Image by author
Remember that data science course you signed up for but were never able to finish? Well, you're not alone.
Most beginners in data science enroll in one or more courses: free or paid. But because data science courses typically cover a wide range of topics (from programming to data analysis, visualization, and more), they take several weeks to analyze. And even if they start off strong, most students begin to feel overwhelmed after the first few modules and fail to progress. Enter Kaggle (micro)courses.

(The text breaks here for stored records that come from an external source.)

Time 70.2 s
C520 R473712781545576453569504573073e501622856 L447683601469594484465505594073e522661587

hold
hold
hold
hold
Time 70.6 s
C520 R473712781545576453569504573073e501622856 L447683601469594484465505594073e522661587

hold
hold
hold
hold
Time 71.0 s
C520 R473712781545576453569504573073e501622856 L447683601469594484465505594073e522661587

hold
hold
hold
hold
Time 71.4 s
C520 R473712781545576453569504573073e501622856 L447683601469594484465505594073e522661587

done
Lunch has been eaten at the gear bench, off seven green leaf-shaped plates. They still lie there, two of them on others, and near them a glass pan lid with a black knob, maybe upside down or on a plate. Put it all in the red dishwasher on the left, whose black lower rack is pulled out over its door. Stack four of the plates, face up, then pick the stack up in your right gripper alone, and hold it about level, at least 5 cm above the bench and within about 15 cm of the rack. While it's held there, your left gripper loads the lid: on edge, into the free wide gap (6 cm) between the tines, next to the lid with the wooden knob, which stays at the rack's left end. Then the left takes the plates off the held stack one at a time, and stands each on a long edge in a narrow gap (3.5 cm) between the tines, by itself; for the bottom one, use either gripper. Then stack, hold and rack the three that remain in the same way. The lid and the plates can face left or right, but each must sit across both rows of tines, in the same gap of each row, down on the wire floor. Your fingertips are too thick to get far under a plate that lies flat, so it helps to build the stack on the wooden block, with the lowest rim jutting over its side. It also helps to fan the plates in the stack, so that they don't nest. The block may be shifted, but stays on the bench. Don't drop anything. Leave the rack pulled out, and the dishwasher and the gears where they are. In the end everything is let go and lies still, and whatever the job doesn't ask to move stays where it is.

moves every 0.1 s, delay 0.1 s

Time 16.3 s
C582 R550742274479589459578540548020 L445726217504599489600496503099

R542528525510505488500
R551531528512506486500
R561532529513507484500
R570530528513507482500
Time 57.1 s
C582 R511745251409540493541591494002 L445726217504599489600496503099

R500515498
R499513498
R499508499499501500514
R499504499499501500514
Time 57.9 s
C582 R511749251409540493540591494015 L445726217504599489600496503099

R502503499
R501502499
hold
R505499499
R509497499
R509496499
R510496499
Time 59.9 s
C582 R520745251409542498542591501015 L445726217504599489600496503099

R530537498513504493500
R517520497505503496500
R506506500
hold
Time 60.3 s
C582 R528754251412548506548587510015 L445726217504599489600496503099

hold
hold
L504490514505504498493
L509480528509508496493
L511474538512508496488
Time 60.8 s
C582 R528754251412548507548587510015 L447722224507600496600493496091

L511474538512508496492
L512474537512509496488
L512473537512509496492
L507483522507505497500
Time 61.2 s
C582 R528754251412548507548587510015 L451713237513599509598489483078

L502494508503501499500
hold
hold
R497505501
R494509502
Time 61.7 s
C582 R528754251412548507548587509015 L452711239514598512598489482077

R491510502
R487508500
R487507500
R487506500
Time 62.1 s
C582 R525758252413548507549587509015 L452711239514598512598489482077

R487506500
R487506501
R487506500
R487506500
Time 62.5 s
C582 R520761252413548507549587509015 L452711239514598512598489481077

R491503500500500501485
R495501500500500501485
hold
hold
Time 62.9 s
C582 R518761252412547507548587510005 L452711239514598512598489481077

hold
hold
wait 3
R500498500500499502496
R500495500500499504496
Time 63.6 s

the series of Kaggle microcourses They are a good alternative if you find longer courses more difficult to complete. They are great resources for learning data science skills (Python, pandas, machine learning, and more) without feeling overwhelmed. The courses are designed in such a way that they only take a few hours to complete and include tutorial and practice components. Now let's go over some beginner courses and what they cover.
Python is one of the most used languages in data science. In addition to helping you in your data career, Python is also useful if you want to get into software engineering at some point. The Python course on Kaggle will help you learn the following:
- Python Basics (Syntax and Variables)
- Features
- Booleans and conditionals
- Lists, loops, and list comprehensions
- Strings and dictionaries
- Work with external libraries
If you think you need an even simpler introduction to programming before diving into Python, you can check out the introduction to programming course.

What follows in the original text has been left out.